Tiene secuelas de los años de hospitalización y de las operaciones. Durante el confinamiento tuvo angustia. Se cayó toda la vigilancia y el apoyo de los psicólogos, los centros de día, los rehabilitadores. Lo hermoso es que en el momento en que empezamos a contarle cuentos antes de dormir, se serenó. Y yo, también.

También a usted le marcaron los cuentos leídos antes de apagar la luz.

Tengo muy asociada mi infancia a la Odisea, que me fue contando mi padre. Creía que el Mediterráneo era imaginario, y cuando lo vi por primera vez, en unas vacaciones en Sitges, fue como si hubiera sacado un billete de bus al país de las maravillas de Alicia. No era simplemente agua. Era el mar de los relatos. La literatura no aísla de la realidad, le da más dimensiones a la vida.

Por cierto, no es usual tener un padre que lee la Odisea.

Mis padres, que estudiaron Derecho porque era la carrera con futuro a la que enviaban a los hijos de clase media-baja, eran muy lectores. Los libros llegaron a casa antes que yo.

¿Esa fue la diferencia que le valió el acoso escolar?

Yo estaba abierta al asombro, tenía una curiosidad desmesurada, vinculaba la lectura al placer; pero mis compañeros lo asociaban a ser «empollona» y «pelota». El acoso escolar es la necesidad de rodear a alguien diferente y convertirlo en una presa. Me sentí sola.

Podía haber diluido su pasión para encajar, pero perseveró.
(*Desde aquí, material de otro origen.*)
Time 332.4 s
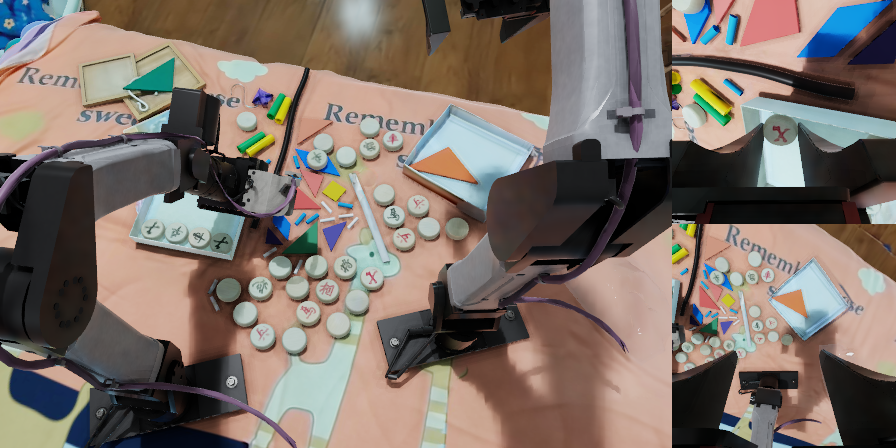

Frente a esa incomprensible actitud de rechazo, en los libros encontraba la promesa de que la vida no sería siempre así. Luego, en el instituto, encontré profesoras que impulsaron mi creatividad, que estaba ahí, porque yo escribía antes de escribir. Por las tardes imaginaba situaciones de juego para planearlas en el recreo al día siguiente.

Su rareza se prolongó en la era digital.

Al haber escogido Filología clásica abracé la excentricidad. Fue una lucha constante por defender a cada paso las elecciones que iba haciendo. Incluso mis referentes, con los clásicos y la mitología muy presentes, son distintos a los de los escritores de mi generación.

Ya ve, es una best-seller.

Éramos muchos los que estábamos disconformes con ese discurso apocalíptico del fin de los libros. A veces damos por hecho el certificado de defunción, pero somos muchos los que los queremos vivos. Los libros son parte de la salud del mundo.

Tiene una relación física con ellos, ¿verdad?

Los papiros, los libros medievales, nacieron para ser placenteros. Les aplicaban oro y malaquita, y los príncipes de la época los acariciaban. Y ahora una persona de mis orígenes puede hacerlo. En la literatura siempre me ha interesado el cuerpo. Del mismo modo en que nuestro cuerpo cambia con una declaración de amor, un momento de miedo, o de hambre, el libro es el cuerpo de las palabras.

¿De qué palabras está usted hecha?

De la palabra cuidados. Ha tenido importancia en mi vida –primero cuidé a mi padre, porque soy hija única de padres divorciados, y luego, a mi hijo–, y creo que es vital cuidar las relaciones, la democracia, la escritura. Otra palabra es mitos, que condensan las emociones de forma que pueden atravesar los siglos y nos ayudan a buscar el sentido.

Lo ha encontrado.

Querría que lo que me está pasando se transformara en libertad. No tener los condicionantes de la supervivencia, ni la constante zozobra.